For the code shown below, when I plug in the A, L, and U of the 3x3 matrix, it works fine.
When I try a 4x4 matrix, the first and last column of the matrix are flipped around.
I assumed this meant that even length matrices would need swapped, so I made another if else statement to swap them. 3x3 and 4x4 matrices worked fine after that, but when I tried a 5x5 matrix, it was just messed up even more so I ditched the row swapping in the code posted below (though what used to be the Ainv variable is now the Atemp variable).
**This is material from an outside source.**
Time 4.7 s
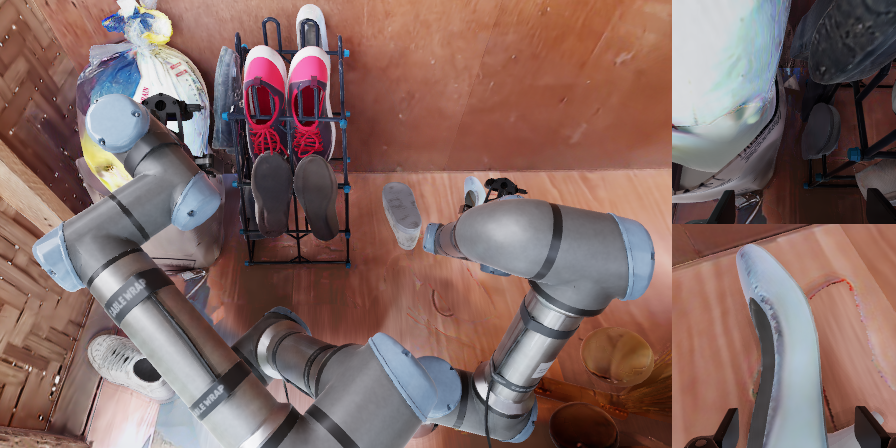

I'm obviously missing something bigger here, so any help is appreciated!
Thanks,
-Kyle
function Atemp = myinv(L,U,A);
%%Taking Apart Identity Matrix
w=length(L);
I=eye(w);
n=length(L);
M=cell(1,n)
for v=1:w;
b=I(:,v)
%%Gauss Elim L
n=length(L);
m=zeros(n,1);
x=zeros(n,1);
for k =1:n-1;
%compute the kth column of M
m(k+1:n) = L(k+1:n,k)/L(k,k);
%compute
%An=Mn*An-1;
%bn=Mn*bn-1;
for i=k+1:n;
L(i, k+1:n) = L(i,k+1:n)-m(i)*L(k,k+1:n);
end;
b(k+1:n)=b(k+1:n)-b(k)*m(k+1:n);
end;
W= triu(L);
%BACKWARD ELIMINATION
x(n)=b(n)/L(n,n);
for k =n-1:-1:1;
b(1:k)=b(1:k)-x(k+1)* W(1:k,k+1);
x(k)=b(k)/W(k,k);
end;
%%Gauss Elim U
n=length(U);
m=zeros(n,1);
p=zeros(n,1);
for k =1:n-1;
%compute the kth column of M
m(k+1:n) = U(k+1:n,k)/U(k,k);
%compute
%An=Mn*An-1;
%bn=Mn*bn-1;
for i=k+1:n;
U(i, k+1:n) = U(i,k+1:n)-m(i)*U(k,k+1:n);
end;
x(k+1:n)=x(k+1:n)-x(k)*m(k+1:n);
end;
W= triu(U);
%BACKWARD ELIMINATION
p(n)=x(n)/U(n,n);
for k =n-1:-1:1;
x(1:k)=x(1:k)-p(k+1)* W(1:k,k+1);
p(k)=x(k)/W(k,k)
end;
M{v}=p;
end
n=length(M);
Atemp = zeros(n);
Atemp(1);
for i=1:n;
Atemp(:,i) = M{i};
end
end
1 Comment
John D'Errico
on 4 Dec 2017
Without trying to read your code, odds are this is a question of pivoting. Larger matrices are more likely to involve pivoting.
Answers (1)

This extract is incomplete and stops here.